Braucht Deutschland Atomwaffen?
Podiumsdiskussion

Die neue US-Regierung unter Donald Trump hat die Sicherheitsgarantien für Europa de facto aufgekündigt, während Russland in der Ukraine weiter Krieg führt. Das hat das sicherheitspolitische Denken in Europa radikal verändert, die von Ex-Bundeskanzler Scholz ausgerufene „Zeitenwende“ wird von vielen als noch dringlicher angesehen. Neben der bereits beschlossenen, massiven konventionellen Aufrüstung Deutschlands steht die Frage nach Atomwaffen im Raum. Soll Deutschland eine Teilhabe am französischen Atomwaffenarsenal anstreben? Braucht Deutschland gar selbst ein nukleares Arsenal? Diese bis vor kurzem kaum denkbaren Fragen werden inzwischen mit großer Selbstverständlichkeit öffentlich diskutiert. Selten erhalten hingegen Stimmen Gehör, die den Ausstieg Deutschlands aus der nuklearen Teilhabe der NATO und eine weniger oder nicht an Militärlogik orientierte Politik einfordern.

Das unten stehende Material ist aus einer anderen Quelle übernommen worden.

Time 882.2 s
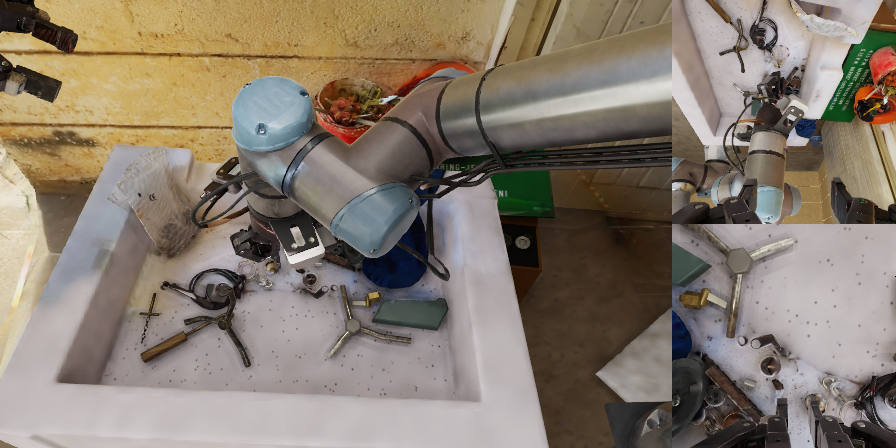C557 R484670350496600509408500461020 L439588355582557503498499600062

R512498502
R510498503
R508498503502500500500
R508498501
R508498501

Ziel dieser Podiumsdiskussion ist es, verschiedene Positionen in dieser Debatte aufzuzeigen und zu hinterfragen. Was bedeutet die Remilitarisierung für die Rolle Deutschlands in der internationalen Politik und sein bisheriges Selbstverständnis als „Zivilmacht“? Muss Deutschland angesichts seiner wirtschaftlichen Möglichkeiten auch eine militärische Großmacht werden? Aber auch: erhöhen Atomwaffen wirklich unsere Sicherheit? Welche Alternativen zur weiteren Militarisierung und nuklearen Aufrüstung Europas sind denkbar?

Dazu begrüßen wir

  • Juliane Hauschulz, Referentin für nukleare Abrüstung der IPPNW (Internationale Ärzt*innen für die Verhütung des Atomkrieges / Ärzt*innen in sozialer Verantwortung)
  • Frank Kuhn, Doctoral Researcher im Programmbereich Internationale Sicherheit beim Peace Research Institute Frankfurt (PRIF, angefragt)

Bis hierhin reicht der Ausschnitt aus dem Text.